Christine Piatko, Christine.Piatko@jhuapl.edu
Johns Hopkins University / Applied Physics Laboratory (JHU/APL)
Johns Hopkins Road
Laurel, MD 20723-6099
NIRVE allows the user to consolidate related keywords into more meaningful concepts; the document set is then organized into clusters, based on these concepts. Users can control granularity of clustering, examine the title and full text of documents, assign a relevance status to documents and clusters and then view subsets based on this evaluation. Finally, the user can generate HTML summaries of an individual cluster, or of the entire subset of documents on display.
In our future work we hope to provide even more powerful user mechanisms than those described herein, for example the ability to compare and manipulate result sets from several queries or search engines. Also, we plan to address evaluation issues, with special attention given to measuring which NIRVE features affect the performance of various user tasks.
The NIRVE Control window is a control menu from which the user can select among the various operations discussed below. Although any entry in the menu can be selected at any time, the order of entries is designed to match approximately a typical search strategy: basic organizational operations are at the top, then viewing, then style details, and finally summarization and quitting the session.
The Concept Control window is used to specify the mapping of query keywords into more comprehensive concepts, and also to assign a "weight" or importance to each of the resulting concepts.

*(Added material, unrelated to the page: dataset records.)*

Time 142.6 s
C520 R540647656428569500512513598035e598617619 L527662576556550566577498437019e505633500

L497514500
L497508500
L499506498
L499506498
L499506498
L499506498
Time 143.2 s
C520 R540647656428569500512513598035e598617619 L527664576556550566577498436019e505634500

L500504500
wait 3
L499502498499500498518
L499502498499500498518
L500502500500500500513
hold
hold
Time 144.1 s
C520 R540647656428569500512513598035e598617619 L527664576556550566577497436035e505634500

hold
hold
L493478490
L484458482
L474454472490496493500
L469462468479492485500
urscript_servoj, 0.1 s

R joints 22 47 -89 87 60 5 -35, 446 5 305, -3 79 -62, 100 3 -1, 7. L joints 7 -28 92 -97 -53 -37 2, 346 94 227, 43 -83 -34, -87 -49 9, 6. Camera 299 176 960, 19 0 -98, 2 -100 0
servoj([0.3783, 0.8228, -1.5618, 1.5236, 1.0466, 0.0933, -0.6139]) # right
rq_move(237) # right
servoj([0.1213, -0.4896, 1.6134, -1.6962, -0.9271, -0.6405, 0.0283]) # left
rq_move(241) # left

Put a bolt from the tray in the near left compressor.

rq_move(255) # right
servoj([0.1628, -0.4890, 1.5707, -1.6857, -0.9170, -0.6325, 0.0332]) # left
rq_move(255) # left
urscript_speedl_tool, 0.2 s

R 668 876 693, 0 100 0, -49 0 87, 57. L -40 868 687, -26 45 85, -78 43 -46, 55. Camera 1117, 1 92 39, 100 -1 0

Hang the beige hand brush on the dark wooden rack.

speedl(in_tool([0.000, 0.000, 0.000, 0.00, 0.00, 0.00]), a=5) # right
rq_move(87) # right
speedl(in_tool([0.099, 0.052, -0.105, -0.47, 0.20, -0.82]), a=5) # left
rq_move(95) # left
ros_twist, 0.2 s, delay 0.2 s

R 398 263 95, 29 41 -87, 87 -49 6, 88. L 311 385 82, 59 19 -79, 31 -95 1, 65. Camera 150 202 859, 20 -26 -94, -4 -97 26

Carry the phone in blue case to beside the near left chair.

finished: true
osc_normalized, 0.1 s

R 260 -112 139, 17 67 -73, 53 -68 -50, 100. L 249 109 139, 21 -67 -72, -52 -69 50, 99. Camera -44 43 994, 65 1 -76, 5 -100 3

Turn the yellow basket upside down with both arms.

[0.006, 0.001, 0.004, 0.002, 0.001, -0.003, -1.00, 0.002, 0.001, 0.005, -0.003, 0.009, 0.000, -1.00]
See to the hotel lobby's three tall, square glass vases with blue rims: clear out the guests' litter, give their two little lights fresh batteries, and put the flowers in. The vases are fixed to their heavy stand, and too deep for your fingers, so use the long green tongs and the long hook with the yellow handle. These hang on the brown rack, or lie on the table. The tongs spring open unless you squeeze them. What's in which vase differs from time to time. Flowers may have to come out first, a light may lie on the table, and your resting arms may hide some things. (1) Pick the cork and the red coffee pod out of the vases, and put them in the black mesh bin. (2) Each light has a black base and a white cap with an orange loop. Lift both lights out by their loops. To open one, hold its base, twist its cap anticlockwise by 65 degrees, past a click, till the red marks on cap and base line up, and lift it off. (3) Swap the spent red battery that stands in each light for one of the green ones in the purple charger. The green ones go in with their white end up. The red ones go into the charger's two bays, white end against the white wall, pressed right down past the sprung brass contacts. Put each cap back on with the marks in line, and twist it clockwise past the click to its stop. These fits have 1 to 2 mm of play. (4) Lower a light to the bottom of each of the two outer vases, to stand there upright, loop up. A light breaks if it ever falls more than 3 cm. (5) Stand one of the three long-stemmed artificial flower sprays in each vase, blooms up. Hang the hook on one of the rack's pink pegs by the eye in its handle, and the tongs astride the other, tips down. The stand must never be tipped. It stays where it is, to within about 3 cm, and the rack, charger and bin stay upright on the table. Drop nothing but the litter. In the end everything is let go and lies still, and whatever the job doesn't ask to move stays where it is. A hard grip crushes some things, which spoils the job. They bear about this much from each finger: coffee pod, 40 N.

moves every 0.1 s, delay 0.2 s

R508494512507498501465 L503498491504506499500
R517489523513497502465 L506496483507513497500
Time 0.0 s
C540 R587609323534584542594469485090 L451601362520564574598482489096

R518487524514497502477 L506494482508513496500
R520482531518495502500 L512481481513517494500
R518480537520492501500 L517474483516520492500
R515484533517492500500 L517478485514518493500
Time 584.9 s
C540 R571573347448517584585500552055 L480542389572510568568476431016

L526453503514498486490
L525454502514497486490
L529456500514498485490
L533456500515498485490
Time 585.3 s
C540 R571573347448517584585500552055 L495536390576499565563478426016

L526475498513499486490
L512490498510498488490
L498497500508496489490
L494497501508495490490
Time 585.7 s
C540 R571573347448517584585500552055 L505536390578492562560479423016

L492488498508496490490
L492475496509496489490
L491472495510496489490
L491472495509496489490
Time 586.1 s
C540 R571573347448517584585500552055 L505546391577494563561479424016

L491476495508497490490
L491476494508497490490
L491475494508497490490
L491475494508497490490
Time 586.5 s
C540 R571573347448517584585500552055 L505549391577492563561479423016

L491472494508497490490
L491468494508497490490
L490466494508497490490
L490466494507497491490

The Document Space window contains a symbolic view of a set of documents. The primary information represented for each document is its concept profile, but other properties may also be displayed (see "Iconic Representation"). The documents are arranged in groups called clusters, based on similarity of their concept profiles. Each cluster has an icon that displays the average profile for the documents therein. There are a number of operations available in this window, as described under "View modes".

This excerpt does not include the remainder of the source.